Tips to rapidly scale Deep Learning research.
Deep learning research done wrong can be extremely expensive in terms of computation and time. In addition, it could also hurt the environment. A poorly structured deep learning project might involve:
Write some code.
Wait for something to fail.
Fix and repeat.
This process slows down progress and wastes resources. However, this process is often hard to break as a developer because it feels productive. The dopamine hit from solving an issue is addictive and the time spent waiting for the model to finish training feels like work. The way around this is to design a more efficient process.
The following practical time-tested tips will decrease ramp-up time for new projects and enable projects to scale across a large team efficiently.
1. Use a battle-tested boilerplate.
Investing in good boilerplate code is essential in scaling across multiple projects and teams. Boilerplate code reduces developer overhead by allowing them to focus on the tasks that provide the most value while removing some of the expensive pitfalls that one would commonly face. Time-wasters like duplicating code, refactoring a project, or debugging are tasks that should be reduced as much as possible. Most of the sanity-tests discussed below can be incorporated as unit tests in the boilerplate code, which will save a ton of time and resources as the company/team scales.
2. Load and save one checkpoint before training.
There’s nothing worse than training a model to convergence only to find that there’s a bug in the model persistence code. Testing the checkpointing code after a few iterations of training reduces the likelihood of running into such errors.
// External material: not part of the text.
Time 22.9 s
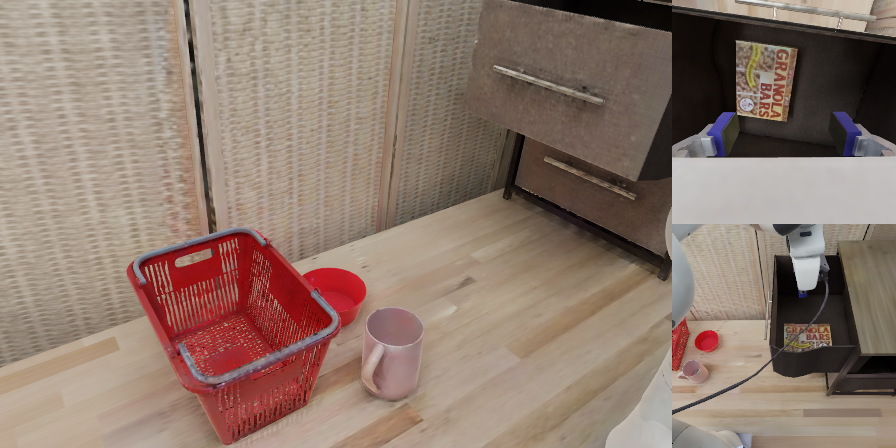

While doing this, there are a few things to check.
All the variables needed to restart training (epoch, learning rate, optimizer state, etc.) are saved.
The right checkpointing scheme is used (e.g. lowest loss, latest checkpoint, min top-k acc, etc.)
The model is exported to CPU mode to prevent tightly coupling the model to a specific hardware configuration.
Model and weights are not tightly coupled.
3. Validation before training.
In a similar vein to the point above on checkpoints, it's a good idea to check that the validation code works and produces sensible results before running the training loop. This ensures that your program doesn’t crash after the first epoch and that the statistics you’re tracking are correct.
Another good thing to check is that the randomly initialized model produces near-chance probabilities. In the case of a 10-class classification task, the Cross-Entropy loss value should be around ln(10) ~ 2.3026. This ensures that you’re tracking an unbiased metric.
4. Overfit to a single batch of data.
Overfitting at the start ensures that that the data is well-conditioned, the model is of sufficient capacity and the optimization code is correct. Its often hard to spot errors after a few iterations on a large training set and the errors can be quite subtle. Overfitting once before training allows one to be confident about interpreting the curves during training.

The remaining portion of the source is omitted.